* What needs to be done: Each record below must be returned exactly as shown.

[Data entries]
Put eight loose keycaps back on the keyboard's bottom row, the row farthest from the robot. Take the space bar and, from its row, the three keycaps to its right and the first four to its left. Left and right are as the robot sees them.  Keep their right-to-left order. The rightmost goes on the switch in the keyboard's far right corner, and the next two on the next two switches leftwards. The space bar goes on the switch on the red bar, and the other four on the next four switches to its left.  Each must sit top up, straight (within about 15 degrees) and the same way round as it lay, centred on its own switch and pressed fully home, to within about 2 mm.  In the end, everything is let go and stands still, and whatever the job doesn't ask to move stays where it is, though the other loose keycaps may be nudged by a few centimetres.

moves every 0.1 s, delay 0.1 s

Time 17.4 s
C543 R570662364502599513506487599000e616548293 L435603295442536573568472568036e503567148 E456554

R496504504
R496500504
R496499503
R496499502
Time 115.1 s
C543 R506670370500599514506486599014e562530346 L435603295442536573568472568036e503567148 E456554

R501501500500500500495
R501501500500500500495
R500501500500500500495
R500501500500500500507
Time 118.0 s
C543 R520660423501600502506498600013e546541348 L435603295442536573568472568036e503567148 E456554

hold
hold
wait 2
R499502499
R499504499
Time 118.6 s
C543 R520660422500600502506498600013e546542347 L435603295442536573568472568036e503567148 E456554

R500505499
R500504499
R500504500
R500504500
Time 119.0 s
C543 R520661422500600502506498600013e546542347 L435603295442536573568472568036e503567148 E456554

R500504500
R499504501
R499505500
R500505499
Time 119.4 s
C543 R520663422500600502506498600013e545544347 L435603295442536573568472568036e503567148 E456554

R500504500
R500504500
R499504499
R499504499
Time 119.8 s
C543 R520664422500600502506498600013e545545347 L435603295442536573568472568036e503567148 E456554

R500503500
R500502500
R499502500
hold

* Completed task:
Put eight loose keycaps back on the keyboard's bottom row, the row farthest from the robot. Take the space bar and, from its row, the three keycaps to its right and the first four to its left. Left and right are as the robot sees them.  Keep their right-to-left order. The rightmost goes on the switch in the keyboard's far right corner, and the next two on the next two switches leftwards. The space bar goes on the switch on the red bar, and the other four on the next four switches to its left.  Each must sit top up, straight (within about 15 degrees) and the same way round as it lay, centred on its own switch and pressed fully home, to within about 2 mm.  In the end, everything is let go and stands still, and whatever the job doesn't ask to move stays where it is, though the other loose keycaps may be nudged by a few centimetres.

moves every 0.1 s, delay 0.1 s

Time 17.4 s
C543 R570662364502599513506487599000e616548293 L435603295442536573568472568036e503567148 E456554

R496504504
R496500504
R496499503
R496499502
Time 115.1 s
C543 R506670370500599514506486599014e562530346 L435603295442536573568472568036e503567148 E456554

R501501500500500500495
R501501500500500500495
R500501500500500500495
R500501500500500500507
Time 118.0 s
C543 R520660423501600502506498600013e546541348 L435603295442536573568472568036e503567148 E456554

hold
hold
wait 2
R499502499
R499504499
Time 118.6 s
C543 R520660422500600502506498600013e546542347 L435603295442536573568472568036e503567148 E456554

R500505499
R500504499
R500504500
R500504500
Time 119.0 s
C543 R520661422500600502506498600013e546542347 L435603295442536573568472568036e503567148 E456554

R500504500
R499504501
R499505500
R500505499
Time 119.4 s
C543 R520663422500600502506498600013e545544347 L435603295442536573568472568036e503567148 E456554

R500504500
R500504500
R499504499
R499504499
Time 119.8 s
C543 R520664422500600502506498600013e545545347 L435603295442536573568472568036e503567148 E456554

R500503500
R500502500
R499502500
hold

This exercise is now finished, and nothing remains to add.